Detecting Neonatal Acute Kidney Injury by Serum Cystatin C

JASN Published Ahead of Print. doi: 10.1681/ASN.0000000000000125

Xin Xu,  Sheng Nie, Hong Xu, Bicheng Liu , Jianping Weng, Chunbo Chen, Huafeng Liu, Qiongqiong Yang, Hua Li, Yaozhong Kong, Guisen Li, Qijun Wan, Yan Zha, Ying Hu, Gang Xu, Yongjun Shi, Yilun Zhou, Guobin Su, Ying Tang, Yanqin Li, Licong Su, Ruixuan Chen, Yue Cao, Peiyan Gao, Shiyu Zhou, Xiaodong Zhang, Fan Luo, Ruqi Xu, Qi Gao, and Fan Fan Hou

Reviewed by: Erin Rademacher

Background:

Creatinine based definitions of acute kidney injury (AKI) have limitations when applied to neonates due to the unique neonatal kidney physiology. Neonatal creatinine reflects maternal creatinine with a small contribution of creatinine generation by the neonate itself. Neonatal creatinine values will usually decline over time but the rate of decline varies with gestational age and in the youngest gestational age group, creatinine may actually rise and plateau before falling. In contrast, cystatin C (CysC) does not cross the placenta and therefore reflects only the neonate's kidney function. Large studies establishing normal values for CysC in neonates are lacking and no study has reported the reference change value (RCV) for CysC in neonates. RCV can be described as the minimum difference between sequential test values in a patient to consider the change in values significant.

Objective:

1.) To establish the upper normal limit and RCV for serum CysC in neonates 2.) To propose CysC criteria for neonatal AKI 3.) Compare the proposed CysC AKI definition to the established KDIGO definition

Study Design:

Cohort study using data from the China Renal Data System in which neonates without ICD10 codes for congenital renal failure, congenital malformation of the urinary system, or congenital renal artery stenosis or malformation; had at least one CysC measured in first 28 days, survived to 28 days, and did not require dialysis.

Results:

52,333 neonates met entry criteria (5964 had ≥ 1 CysC measured).
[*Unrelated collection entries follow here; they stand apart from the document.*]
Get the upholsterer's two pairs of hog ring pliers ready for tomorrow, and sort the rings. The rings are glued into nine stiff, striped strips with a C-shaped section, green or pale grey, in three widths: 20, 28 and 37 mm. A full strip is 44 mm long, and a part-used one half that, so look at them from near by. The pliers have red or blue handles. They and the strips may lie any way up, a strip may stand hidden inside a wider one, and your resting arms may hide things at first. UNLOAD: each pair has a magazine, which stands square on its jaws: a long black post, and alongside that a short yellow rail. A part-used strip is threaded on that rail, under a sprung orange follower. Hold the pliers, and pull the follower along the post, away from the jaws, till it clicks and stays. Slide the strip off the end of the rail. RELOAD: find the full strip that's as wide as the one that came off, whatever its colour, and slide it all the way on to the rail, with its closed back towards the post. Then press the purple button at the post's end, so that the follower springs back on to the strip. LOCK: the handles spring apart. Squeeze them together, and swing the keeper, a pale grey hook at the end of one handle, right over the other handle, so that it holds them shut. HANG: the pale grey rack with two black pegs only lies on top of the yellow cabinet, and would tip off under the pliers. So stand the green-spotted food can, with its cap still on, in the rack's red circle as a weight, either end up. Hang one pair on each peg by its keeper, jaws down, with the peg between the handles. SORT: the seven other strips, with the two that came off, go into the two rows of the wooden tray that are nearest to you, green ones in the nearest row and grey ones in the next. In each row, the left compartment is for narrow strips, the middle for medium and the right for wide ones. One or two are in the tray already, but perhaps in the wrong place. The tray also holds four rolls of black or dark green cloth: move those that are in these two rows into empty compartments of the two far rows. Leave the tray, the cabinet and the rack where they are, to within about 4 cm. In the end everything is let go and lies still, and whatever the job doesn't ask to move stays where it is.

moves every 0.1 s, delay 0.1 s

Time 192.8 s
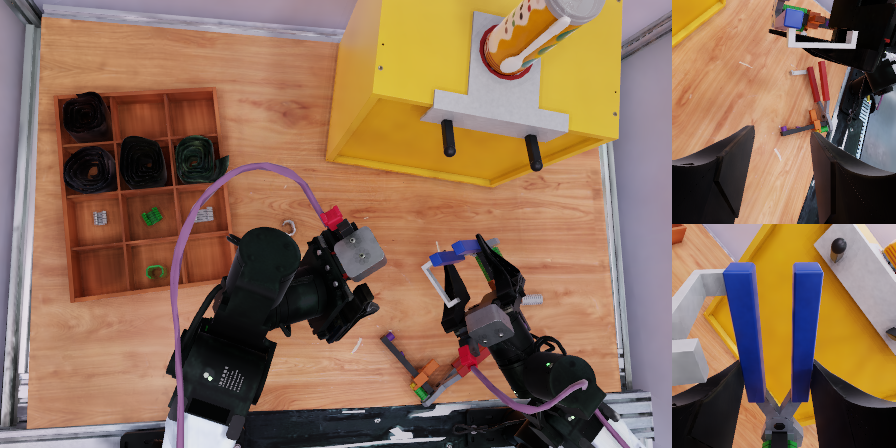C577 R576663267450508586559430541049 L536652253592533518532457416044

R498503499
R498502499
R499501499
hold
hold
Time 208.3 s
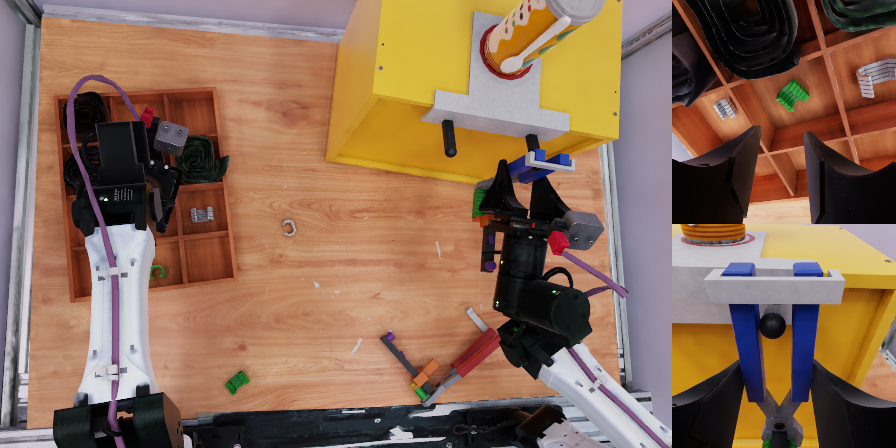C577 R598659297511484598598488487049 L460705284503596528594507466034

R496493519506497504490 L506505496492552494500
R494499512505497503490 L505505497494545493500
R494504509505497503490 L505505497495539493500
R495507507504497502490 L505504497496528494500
The majority (65%) were born at gestational age ≥ 37 weeks. 26% had birthweight < 2.5 kg. 69% were in ICU. Median length of stay in the neonates with only 1 measurement of CysC was 8 days while those with multiple measurements had a longer median LOS (19 days).

CysC was normally distributed on day of birth and did not vary with GA or birthweight. CysC median for first two days of life was 1.73 mg/L then median fell to 1.55 mg/L and remained at this level through end of the 4th week. The upper limit of normal for CysC using the 95th percentile of the entire population was 2.2 mg/L (2.17 for GA ≥ 37; 2.29 for GA 28-36, 2.30 for GA < 28). RCV for the population was 1.25.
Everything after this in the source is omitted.